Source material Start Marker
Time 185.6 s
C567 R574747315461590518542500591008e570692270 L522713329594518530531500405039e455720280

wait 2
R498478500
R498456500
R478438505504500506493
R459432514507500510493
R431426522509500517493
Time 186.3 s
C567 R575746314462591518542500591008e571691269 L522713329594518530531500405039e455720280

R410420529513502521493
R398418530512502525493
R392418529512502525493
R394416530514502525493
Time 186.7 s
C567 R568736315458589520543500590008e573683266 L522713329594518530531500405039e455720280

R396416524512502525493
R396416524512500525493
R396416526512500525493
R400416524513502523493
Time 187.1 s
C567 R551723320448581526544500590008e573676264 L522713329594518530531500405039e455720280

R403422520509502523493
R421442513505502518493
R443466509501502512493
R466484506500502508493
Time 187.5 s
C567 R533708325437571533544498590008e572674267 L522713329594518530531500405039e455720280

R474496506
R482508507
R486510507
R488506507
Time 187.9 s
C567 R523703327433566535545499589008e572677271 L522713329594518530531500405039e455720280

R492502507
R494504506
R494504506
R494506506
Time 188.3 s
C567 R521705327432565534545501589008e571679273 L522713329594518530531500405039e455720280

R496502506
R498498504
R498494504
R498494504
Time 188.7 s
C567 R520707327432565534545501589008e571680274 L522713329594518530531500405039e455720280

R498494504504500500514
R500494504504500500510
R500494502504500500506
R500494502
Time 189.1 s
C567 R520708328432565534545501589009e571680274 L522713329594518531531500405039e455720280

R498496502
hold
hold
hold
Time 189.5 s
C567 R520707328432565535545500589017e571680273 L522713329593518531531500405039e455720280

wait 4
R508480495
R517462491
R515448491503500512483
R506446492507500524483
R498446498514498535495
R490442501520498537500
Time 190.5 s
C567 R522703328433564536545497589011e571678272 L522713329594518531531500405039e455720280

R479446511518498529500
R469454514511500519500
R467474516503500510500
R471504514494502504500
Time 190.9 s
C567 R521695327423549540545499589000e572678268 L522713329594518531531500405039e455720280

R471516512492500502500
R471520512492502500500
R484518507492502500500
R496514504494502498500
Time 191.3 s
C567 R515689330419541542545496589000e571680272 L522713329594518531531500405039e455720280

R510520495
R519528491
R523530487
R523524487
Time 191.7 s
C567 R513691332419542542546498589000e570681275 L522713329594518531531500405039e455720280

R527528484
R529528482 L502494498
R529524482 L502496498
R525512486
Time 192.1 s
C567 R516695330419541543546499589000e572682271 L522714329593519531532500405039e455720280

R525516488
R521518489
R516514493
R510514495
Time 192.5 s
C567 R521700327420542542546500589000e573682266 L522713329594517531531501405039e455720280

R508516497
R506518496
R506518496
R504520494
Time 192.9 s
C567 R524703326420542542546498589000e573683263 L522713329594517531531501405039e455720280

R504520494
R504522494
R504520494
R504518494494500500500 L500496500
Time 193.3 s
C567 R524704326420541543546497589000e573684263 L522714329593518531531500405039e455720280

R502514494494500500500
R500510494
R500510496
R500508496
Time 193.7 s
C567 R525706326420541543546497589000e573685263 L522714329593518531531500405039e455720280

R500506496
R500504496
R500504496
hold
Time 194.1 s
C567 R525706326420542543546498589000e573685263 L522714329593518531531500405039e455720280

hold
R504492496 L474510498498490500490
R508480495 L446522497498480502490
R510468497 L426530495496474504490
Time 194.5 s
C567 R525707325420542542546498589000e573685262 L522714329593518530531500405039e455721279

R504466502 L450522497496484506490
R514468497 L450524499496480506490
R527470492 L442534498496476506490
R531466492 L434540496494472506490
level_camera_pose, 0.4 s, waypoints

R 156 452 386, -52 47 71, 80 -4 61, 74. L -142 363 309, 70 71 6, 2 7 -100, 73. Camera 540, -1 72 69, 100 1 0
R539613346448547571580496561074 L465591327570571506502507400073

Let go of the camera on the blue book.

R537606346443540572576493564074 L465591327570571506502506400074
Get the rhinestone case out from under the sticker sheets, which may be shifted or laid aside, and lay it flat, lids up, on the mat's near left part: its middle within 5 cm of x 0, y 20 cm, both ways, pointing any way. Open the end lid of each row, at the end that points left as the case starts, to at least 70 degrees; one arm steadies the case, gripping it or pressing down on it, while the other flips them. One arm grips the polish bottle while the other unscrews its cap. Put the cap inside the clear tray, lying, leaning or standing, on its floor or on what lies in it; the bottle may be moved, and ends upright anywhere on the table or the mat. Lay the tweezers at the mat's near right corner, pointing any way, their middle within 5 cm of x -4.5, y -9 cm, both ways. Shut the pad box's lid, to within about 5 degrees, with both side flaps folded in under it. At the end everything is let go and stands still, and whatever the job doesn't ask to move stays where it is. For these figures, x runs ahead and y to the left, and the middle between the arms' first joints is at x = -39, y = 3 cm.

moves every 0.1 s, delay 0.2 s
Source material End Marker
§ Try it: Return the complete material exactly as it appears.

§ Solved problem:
Time 185.6 s
C567 R574747315461590518542500591008e570692270 L522713329594518530531500405039e455720280

wait 2
R498478500
R498456500
R478438505504500506493
R459432514507500510493
R431426522509500517493
Time 186.3 s
C567 R575746314462591518542500591008e571691269 L522713329594518530531500405039e455720280

R410420529513502521493
R398418530512502525493
R392418529512502525493
R394416530514502525493
Time 186.7 s
C567 R568736315458589520543500590008e573683266 L522713329594518530531500405039e455720280

R396416524512502525493
R396416524512500525493
R396416526512500525493
R400416524513502523493
Time 187.1 s
C567 R551723320448581526544500590008e573676264 L522713329594518530531500405039e455720280

R403422520509502523493
R421442513505502518493
R443466509501502512493
R466484506500502508493
Time 187.5 s
C567 R533708325437571533544498590008e572674267 L522713329594518530531500405039e455720280

R474496506
R482508507
R486510507
R488506507
Time 187.9 s
C567 R523703327433566535545499589008e572677271 L522713329594518530531500405039e455720280

R492502507
R494504506
R494504506
R494506506
Time 188.3 s
C567 R521705327432565534545501589008e571679273 L522713329594518530531500405039e455720280

R496502506
R498498504
R498494504
R498494504
Time 188.7 s
C567 R520707327432565534545501589008e571680274 L522713329594518530531500405039e455720280

R498494504504500500514
R500494504504500500510
R500494502504500500506
R500494502
Time 189.1 s
C567 R520708328432565534545501589009e571680274 L522713329594518531531500405039e455720280

R498496502
hold
hold
hold
Time 189.5 s
C567 R520707328432565535545500589017e571680273 L522713329593518531531500405039e455720280

wait 4
R508480495
R517462491
R515448491503500512483
R506446492507500524483
R498446498514498535495
R490442501520498537500
Time 190.5 s
C567 R522703328433564536545497589011e571678272 L522713329594518531531500405039e455720280

R479446511518498529500
R469454514511500519500
R467474516503500510500
R471504514494502504500
Time 190.9 s
C567 R521695327423549540545499589000e572678268 L522713329594518531531500405039e455720280

R471516512492500502500
R471520512492502500500
R484518507492502500500
R496514504494502498500
Time 191.3 s
C567 R515689330419541542545496589000e571680272 L522713329594518531531500405039e455720280

R510520495
R519528491
R523530487
R523524487
Time 191.7 s
C567 R513691332419542542546498589000e570681275 L522713329594518531531500405039e455720280

R527528484
R529528482 L502494498
R529524482 L502496498
R525512486
Time 192.1 s
C567 R516695330419541543546499589000e572682271 L522714329593519531532500405039e455720280

R525516488
R521518489
R516514493
R510514495
Time 192.5 s
C567 R521700327420542542546500589000e573682266 L522713329594517531531501405039e455720280

R508516497
R506518496
R506518496
R504520494
Time 192.9 s
C567 R524703326420542542546498589000e573683263 L522713329594517531531501405039e455720280

R504520494
R504522494
R504520494
R504518494494500500500 L500496500
Time 193.3 s
C567 R524704326420541543546497589000e573684263 L522714329593518531531500405039e455720280

R502514494494500500500
R500510494
R500510496
R500508496
Time 193.7 s
C567 R525706326420541543546497589000e573685263 L522714329593518531531500405039e455720280

R500506496
R500504496
R500504496
hold
Time 194.1 s
C567 R525706326420542543546498589000e573685263 L522714329593518531531500405039e455720280

hold
R504492496 L474510498498490500490
R508480495 L446522497498480502490
R510468497 L426530495496474504490
Time 194.5 s
C567 R525707325420542542546498589000e573685262 L522714329593518530531500405039e455721279

R504466502 L450522497496484506490
R514468497 L450524499496480506490
R527470492 L442534498496476506490
R531466492 L434540496494472506490
level_camera_pose, 0.4 s, waypoints

R 156 452 386, -52 47 71, 80 -4 61, 74. L -142 363 309, 70 71 6, 2 7 -100, 73. Camera 540, -1 72 69, 100 1 0
R539613346448547571580496561074 L465591327570571506502507400073

Let go of the camera on the blue book.

R537606346443540572576493564074 L465591327570571506502506400074
Get the rhinestone case out from under the sticker sheets, which may be shifted or laid aside, and lay it flat, lids up, on the mat's near left part: its middle within 5 cm of x 0, y 20 cm, both ways, pointing any way. Open the end lid of each row, at the end that points left as the case starts, to at least 70 degrees; one arm steadies the case, gripping it or pressing down on it, while the other flips them. One arm grips the polish bottle while the other unscrews its cap. Put the cap inside the clear tray, lying, leaning or standing, on its floor or on what lies in it; the bottle may be moved, and ends upright anywhere on the table or the mat. Lay the tweezers at the mat's near right corner, pointing any way, their middle within 5 cm of x -4.5, y -9 cm, both ways. Shut the pad box's lid, to within about 5 degrees, with both side flaps folded in under it. At the end everything is let go and stands still, and whatever the job doesn't ask to move stays where it is. For these figures, x runs ahead and y to the left, and the middle between the arms' first joints is at x = -39, y = 3 cm.

moves every 0.1 s, delay 0.2 s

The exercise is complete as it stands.